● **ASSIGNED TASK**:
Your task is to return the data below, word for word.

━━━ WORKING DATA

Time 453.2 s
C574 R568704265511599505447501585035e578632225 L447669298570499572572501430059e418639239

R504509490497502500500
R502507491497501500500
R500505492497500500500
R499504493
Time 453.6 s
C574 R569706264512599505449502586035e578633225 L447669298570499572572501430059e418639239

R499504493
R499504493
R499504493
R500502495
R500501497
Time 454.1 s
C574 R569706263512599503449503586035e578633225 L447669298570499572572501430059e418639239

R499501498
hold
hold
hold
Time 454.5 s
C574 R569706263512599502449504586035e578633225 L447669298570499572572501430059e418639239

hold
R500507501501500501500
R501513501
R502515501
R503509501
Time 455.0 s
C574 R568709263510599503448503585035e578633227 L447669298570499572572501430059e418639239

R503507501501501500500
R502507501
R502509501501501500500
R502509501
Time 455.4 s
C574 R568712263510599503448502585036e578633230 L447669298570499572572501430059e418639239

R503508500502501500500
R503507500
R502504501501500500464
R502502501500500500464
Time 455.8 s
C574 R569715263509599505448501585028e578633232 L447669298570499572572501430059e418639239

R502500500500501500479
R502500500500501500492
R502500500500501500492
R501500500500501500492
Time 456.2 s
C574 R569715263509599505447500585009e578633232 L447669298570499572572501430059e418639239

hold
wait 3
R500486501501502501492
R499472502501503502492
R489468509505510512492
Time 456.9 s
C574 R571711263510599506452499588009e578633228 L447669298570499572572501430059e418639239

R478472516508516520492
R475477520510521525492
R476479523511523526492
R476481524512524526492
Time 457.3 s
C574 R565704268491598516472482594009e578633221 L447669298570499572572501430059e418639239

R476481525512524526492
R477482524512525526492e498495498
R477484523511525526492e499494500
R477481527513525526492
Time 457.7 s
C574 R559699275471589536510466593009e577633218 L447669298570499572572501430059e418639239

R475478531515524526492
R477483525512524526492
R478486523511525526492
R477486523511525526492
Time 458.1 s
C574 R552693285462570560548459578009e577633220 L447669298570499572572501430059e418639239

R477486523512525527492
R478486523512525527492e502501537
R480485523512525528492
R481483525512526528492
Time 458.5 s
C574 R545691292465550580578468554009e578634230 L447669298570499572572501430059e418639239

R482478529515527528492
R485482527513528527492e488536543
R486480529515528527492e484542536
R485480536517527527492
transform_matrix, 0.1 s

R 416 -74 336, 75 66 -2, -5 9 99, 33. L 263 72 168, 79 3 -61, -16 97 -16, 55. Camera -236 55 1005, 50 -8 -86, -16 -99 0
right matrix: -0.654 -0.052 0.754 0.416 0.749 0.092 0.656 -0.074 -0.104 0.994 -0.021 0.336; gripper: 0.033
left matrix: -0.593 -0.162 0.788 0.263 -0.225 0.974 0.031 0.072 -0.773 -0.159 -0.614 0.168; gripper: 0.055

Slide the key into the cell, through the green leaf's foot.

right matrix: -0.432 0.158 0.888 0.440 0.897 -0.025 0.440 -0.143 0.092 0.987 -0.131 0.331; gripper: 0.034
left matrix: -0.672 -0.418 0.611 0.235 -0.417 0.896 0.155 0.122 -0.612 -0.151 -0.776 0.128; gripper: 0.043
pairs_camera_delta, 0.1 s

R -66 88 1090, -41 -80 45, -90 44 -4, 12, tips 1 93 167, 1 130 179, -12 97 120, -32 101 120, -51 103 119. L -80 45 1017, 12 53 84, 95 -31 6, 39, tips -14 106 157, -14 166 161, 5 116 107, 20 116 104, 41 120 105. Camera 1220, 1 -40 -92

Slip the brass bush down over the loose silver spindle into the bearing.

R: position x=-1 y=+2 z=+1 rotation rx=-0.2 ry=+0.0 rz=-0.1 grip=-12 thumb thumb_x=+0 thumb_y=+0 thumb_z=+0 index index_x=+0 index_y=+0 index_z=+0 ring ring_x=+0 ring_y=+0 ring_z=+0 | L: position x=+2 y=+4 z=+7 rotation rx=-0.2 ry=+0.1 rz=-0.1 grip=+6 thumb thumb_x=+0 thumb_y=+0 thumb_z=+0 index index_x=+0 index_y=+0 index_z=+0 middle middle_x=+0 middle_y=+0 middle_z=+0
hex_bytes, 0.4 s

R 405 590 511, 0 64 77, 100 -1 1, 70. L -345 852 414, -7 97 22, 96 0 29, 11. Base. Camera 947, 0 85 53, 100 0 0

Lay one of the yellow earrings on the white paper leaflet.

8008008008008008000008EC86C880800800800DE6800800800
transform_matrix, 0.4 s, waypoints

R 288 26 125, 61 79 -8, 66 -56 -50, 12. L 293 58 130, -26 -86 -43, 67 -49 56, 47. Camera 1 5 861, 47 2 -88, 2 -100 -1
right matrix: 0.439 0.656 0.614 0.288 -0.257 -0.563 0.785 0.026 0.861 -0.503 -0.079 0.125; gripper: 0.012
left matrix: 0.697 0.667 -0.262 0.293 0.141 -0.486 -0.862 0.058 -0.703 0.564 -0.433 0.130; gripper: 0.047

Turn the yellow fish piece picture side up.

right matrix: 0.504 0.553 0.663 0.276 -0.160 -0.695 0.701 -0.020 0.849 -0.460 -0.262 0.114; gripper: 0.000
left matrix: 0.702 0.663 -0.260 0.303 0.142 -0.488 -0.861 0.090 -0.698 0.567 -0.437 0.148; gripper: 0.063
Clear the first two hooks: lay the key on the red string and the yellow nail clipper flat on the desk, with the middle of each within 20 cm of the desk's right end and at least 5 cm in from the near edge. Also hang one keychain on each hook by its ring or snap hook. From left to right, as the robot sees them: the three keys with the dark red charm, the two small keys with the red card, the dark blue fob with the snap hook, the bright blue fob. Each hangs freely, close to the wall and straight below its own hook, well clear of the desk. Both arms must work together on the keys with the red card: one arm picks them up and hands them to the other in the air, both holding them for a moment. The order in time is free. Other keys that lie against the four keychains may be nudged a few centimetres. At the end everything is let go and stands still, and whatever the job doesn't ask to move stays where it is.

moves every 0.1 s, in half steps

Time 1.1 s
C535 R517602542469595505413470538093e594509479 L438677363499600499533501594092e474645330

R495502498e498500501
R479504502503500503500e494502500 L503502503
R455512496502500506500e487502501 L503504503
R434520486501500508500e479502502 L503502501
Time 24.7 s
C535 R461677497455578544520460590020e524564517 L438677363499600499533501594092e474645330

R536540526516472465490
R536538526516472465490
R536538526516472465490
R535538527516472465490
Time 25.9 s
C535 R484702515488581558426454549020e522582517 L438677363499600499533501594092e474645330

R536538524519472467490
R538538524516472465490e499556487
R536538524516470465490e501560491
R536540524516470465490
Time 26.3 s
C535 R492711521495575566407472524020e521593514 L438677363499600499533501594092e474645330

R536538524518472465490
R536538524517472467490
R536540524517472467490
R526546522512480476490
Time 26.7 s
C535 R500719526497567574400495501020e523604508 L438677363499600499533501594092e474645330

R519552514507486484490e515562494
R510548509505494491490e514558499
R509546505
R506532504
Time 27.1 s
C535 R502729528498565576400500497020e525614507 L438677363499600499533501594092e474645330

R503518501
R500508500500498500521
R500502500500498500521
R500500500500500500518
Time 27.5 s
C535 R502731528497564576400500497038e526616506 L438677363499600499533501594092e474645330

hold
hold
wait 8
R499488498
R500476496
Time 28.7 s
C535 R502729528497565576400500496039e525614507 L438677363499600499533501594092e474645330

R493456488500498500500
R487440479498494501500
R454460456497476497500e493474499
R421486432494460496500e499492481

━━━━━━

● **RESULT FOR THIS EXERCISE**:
Time 453.2 s
C574 R568704265511599505447501585035e578632225 L447669298570499572572501430059e418639239

R504509490497502500500
R502507491497501500500
R500505492497500500500
R499504493
Time 453.6 s
C574 R569706264512599505449502586035e578633225 L447669298570499572572501430059e418639239

R499504493
R499504493
R499504493
R500502495
R500501497
Time 454.1 s
C574 R569706263512599503449503586035e578633225 L447669298570499572572501430059e418639239

R499501498
hold
hold
hold
Time 454.5 s
C574 R569706263512599502449504586035e578633225 L447669298570499572572501430059e418639239

hold
R500507501501500501500
R501513501
R502515501
R503509501
Time 455.0 s
C574 R568709263510599503448503585035e578633227 L447669298570499572572501430059e418639239

R503507501501501500500
R502507501
R502509501501501500500
R502509501
Time 455.4 s
C574 R568712263510599503448502585036e578633230 L447669298570499572572501430059e418639239

R503508500502501500500
R503507500
R502504501501500500464
R502502501500500500464
Time 455.8 s
C574 R569715263509599505448501585028e578633232 L447669298570499572572501430059e418639239

R502500500500501500479
R502500500500501500492
R502500500500501500492
R501500500500501500492
Time 456.2 s
C574 R569715263509599505447500585009e578633232 L447669298570499572572501430059e418639239

hold
wait 3
R500486501501502501492
R499472502501503502492
R489468509505510512492
Time 456.9 s
C574 R571711263510599506452499588009e578633228 L447669298570499572572501430059e418639239

R478472516508516520492
R475477520510521525492
R476479523511523526492
R476481524512524526492
Time 457.3 s
C574 R565704268491598516472482594009e578633221 L447669298570499572572501430059e418639239

R476481525512524526492
R477482524512525526492e498495498
R477484523511525526492e499494500
R477481527513525526492
Time 457.7 s
C574 R559699275471589536510466593009e577633218 L447669298570499572572501430059e418639239

R475478531515524526492
R477483525512524526492
R478486523511525526492
R477486523511525526492
Time 458.1 s
C574 R552693285462570560548459578009e577633220 L447669298570499572572501430059e418639239

R477486523512525527492
R478486523512525527492e502501537
R480485523512525528492
R481483525512526528492
Time 458.5 s
C574 R545691292465550580578468554009e578634230 L447669298570499572572501430059e418639239

R482478529515527528492
R485482527513528527492e488536543
R486480529515528527492e484542536
R485480536517527527492
transform_matrix, 0.1 s

R 416 -74 336, 75 66 -2, -5 9 99, 33. L 263 72 168, 79 3 -61, -16 97 -16, 55. Camera -236 55 1005, 50 -8 -86, -16 -99 0
right matrix: -0.654 -0.052 0.754 0.416 0.749 0.092 0.656 -0.074 -0.104 0.994 -0.021 0.336; gripper: 0.033
left matrix: -0.593 -0.162 0.788 0.263 -0.225 0.974 0.031 0.072 -0.773 -0.159 -0.614 0.168; gripper: 0.055

Slide the key into the cell, through the green leaf's foot.

right matrix: -0.432 0.158 0.888 0.440 0.897 -0.025 0.440 -0.143 0.092 0.987 -0.131 0.331; gripper: 0.034
left matrix: -0.672 -0.418 0.611 0.235 -0.417 0.896 0.155 0.122 -0.612 -0.151 -0.776 0.128; gripper: 0.043
pairs_camera_delta, 0.1 s

R -66 88 1090, -41 -80 45, -90 44 -4, 12, tips 1 93 167, 1 130 179, -12 97 120, -32 101 120, -51 103 119. L -80 45 1017, 12 53 84, 95 -31 6, 39, tips -14 106 157, -14 166 161, 5 116 107, 20 116 104, 41 120 105. Camera 1220, 1 -40 -92

Slip the brass bush down over the loose silver spindle into the bearing.

R: position x=-1 y=+2 z=+1 rotation rx=-0.2 ry=+0.0 rz=-0.1 grip=-12 thumb thumb_x=+0 thumb_y=+0 thumb_z=+0 index index_x=+0 index_y=+0 index_z=+0 ring ring_x=+0 ring_y=+0 ring_z=+0 | L: position x=+2 y=+4 z=+7 rotation rx=-0.2 ry=+0.1 rz=-0.1 grip=+6 thumb thumb_x=+0 thumb_y=+0 thumb_z=+0 index index_x=+0 index_y=+0 index_z=+0 middle middle_x=+0 middle_y=+0 middle_z=+0
hex_bytes, 0.4 s

R 405 590 511, 0 64 77, 100 -1 1, 70. L -345 852 414, -7 97 22, 96 0 29, 11. Base. Camera 947, 0 85 53, 100 0 0

Lay one of the yellow earrings on the white paper leaflet.

8008008008008008000008EC86C880800800800DE6800800800
transform_matrix, 0.4 s, waypoints

R 288 26 125, 61 79 -8, 66 -56 -50, 12. L 293 58 130, -26 -86 -43, 67 -49 56, 47. Camera 1 5 861, 47 2 -88, 2 -100 -1
right matrix: 0.439 0.656 0.614 0.288 -0.257 -0.563 0.785 0.026 0.861 -0.503 -0.079 0.125; gripper: 0.012
left matrix: 0.697 0.667 -0.262 0.293 0.141 -0.486 -0.862 0.058 -0.703 0.564 -0.433 0.130; gripper: 0.047

Turn the yellow fish piece picture side up.

right matrix: 0.504 0.553 0.663 0.276 -0.160 -0.695 0.701 -0.020 0.849 -0.460 -0.262 0.114; gripper: 0.000
left matrix: 0.702 0.663 -0.260 0.303 0.142 -0.488 -0.861 0.090 -0.698 0.567 -0.437 0.148; gripper: 0.063
Clear the first two hooks: lay the key on the red string and the yellow nail clipper flat on the desk, with the middle of each within 20 cm of the desk's right end and at least 5 cm in from the near edge. Also hang one keychain on each hook by its ring or snap hook. From left to right, as the robot sees them: the three keys with the dark red charm, the two small keys with the red card, the dark blue fob with the snap hook, the bright blue fob. Each hangs freely, close to the wall and straight below its own hook, well clear of the desk. Both arms must work together on the keys with the red card: one arm picks them up and hands them to the other in the air, both holding them for a moment. The order in time is free. Other keys that lie against the four keychains may be nudged a few centimetres. At the end everything is let go and stands still, and whatever the job doesn't ask to move stays where it is.

moves every 0.1 s, in half steps

Time 1.1 s
C535 R517602542469595505413470538093e594509479 L438677363499600499533501594092e474645330

R495502498e498500501
R479504502503500503500e494502500 L503502503
R455512496502500506500e487502501 L503504503
R434520486501500508500e479502502 L503502501
Time 24.7 s
C535 R461677497455578544520460590020e524564517 L438677363499600499533501594092e474645330

R536540526516472465490
R536538526516472465490
R536538526516472465490
R535538527516472465490
Time 25.9 s
C535 R484702515488581558426454549020e522582517 L438677363499600499533501594092e474645330

R536538524519472467490
R538538524516472465490e499556487
R536538524516470465490e501560491
R536540524516470465490
Time 26.3 s
C535 R492711521495575566407472524020e521593514 L438677363499600499533501594092e474645330

R536538524518472465490
R536538524517472467490
R536540524517472467490
R526546522512480476490
Time 26.7 s
C535 R500719526497567574400495501020e523604508 L438677363499600499533501594092e474645330

R519552514507486484490e515562494
R510548509505494491490e514558499
R509546505
R506532504
Time 27.1 s
C535 R502729528498565576400500497020e525614507 L438677363499600499533501594092e474645330

R503518501
R500508500500498500521
R500502500500498500521
R500500500500500500518
Time 27.5 s
C535 R502731528497564576400500497038e526616506 L438677363499600499533501594092e474645330

hold
hold
wait 8
R499488498
R500476496
Time 28.7 s
C535 R502729528497565576400500496039e525614507 L438677363499600499533501594092e474645330

R493456488500498500500
R487440479498494501500
R454460456497476497500e493474499
R421486432494460496500e499492481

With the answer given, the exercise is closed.